The battle over books isn't over, even if a popular novel by John Green is now headed back to the teen shelves in Fishers and Noblesville.

FISHERS, Ind. — Controversy continues over moving books for teens to the adult section of the Hamilton County East Public Libraries.

And censorship is at the center of the debate.

The battle over books isn't over, even if a popular novel by John Green is now headed back to the teen shelves in Fishers and Noblesville.

Maryann Krutsick, who lives in Fishers, is one of hundreds of people who signed a petition to "Stop censorship at Hamilton East Public Library."

They're asking for an end to an HEPL board policy of reshelving some books for teens.

"For me, it's having watched the library board start to make these decisions that are in a sense censoring books away from the teens because the teens have to go into the adult section, and that shouldn't be happening. That's not what a public library is for. That's what parents are for," Krutsick said. "This is censoring, and that's wrong. It's against the First Amendment. They're not supposed to censor literature, and that's what's happening."

"The Fault in Our Stars" put the board's policy in the international spotlight this past week. The book is now in limbo at the Fishers library — on the "hold" shelf. The popular young adult novel was sent to the adult section for content deemed "not age-appropriate" last month.

RELATED: Indiana author John Green upset over 'The Fault in Our Stars' being moved out of young adult section at Fishers library

But days after criticism from author and Indianapolis native John Green, it's on the move again, back to the teen section.

"Oh, I think John Green's tweet basically had a lot to do with it," Krutsick said. "I'm going to be very honest. The sudden shift is because it's all over social media. And they don't like that, and that's exactly what it comes down to."

Credit: WTHR
Author John Green's "The Fault in our Stars" sits on a library shelf in Fishers, Ind.

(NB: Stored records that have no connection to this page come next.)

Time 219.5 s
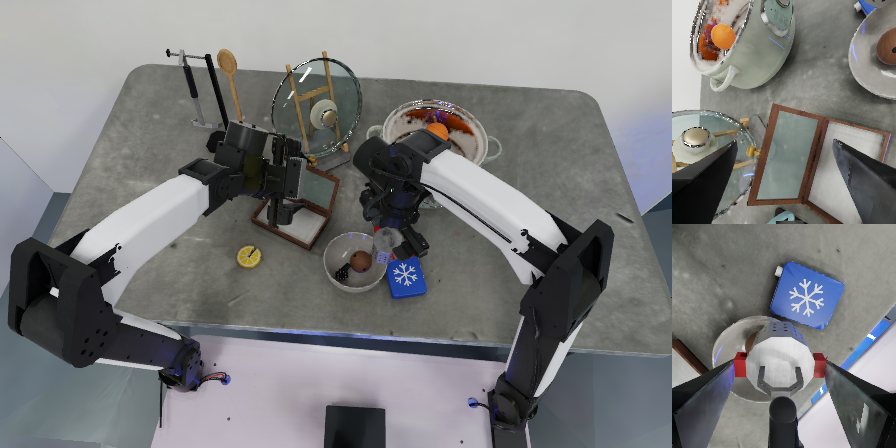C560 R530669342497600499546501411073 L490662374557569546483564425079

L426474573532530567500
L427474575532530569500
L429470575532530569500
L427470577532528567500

The Hamilton East Library Board president, Laura Alerding, sent out a statement over the weekend, asking the book be put back on the teen shelves immediately. She blamed an "error" by library staff in implementing the board's collection development policy.

That policy, at an estimated cost of hundreds of thousands of dollars, has library staff examining thousands of books for sexual or violent content the board says shouldn't be shown to younger eyes.

According to board documents, at last month's meeting, the board said it has looked at 1,859 physical books so far. Of those, 1,385 of them were moved from the Young Adult section to the Adult or General section.

That's nearly 75% of the books reviewed.

RELATED: Fishers library board president cites 'error' in removing John Green's 'The Fault in Our Stars' from teen section

Some say moving this one novel back is not nearly enough.

"No, it's not enough," Krutsick said. "The policy needs to disappear. It needs to go back to the original policy that did protect the teens. They (the board) realize that they've done wrong, and right now, frankly, they're not adult enough to admit they've made the wrong decision, and so they're trying to replace it one by one, and that's not a good thing either."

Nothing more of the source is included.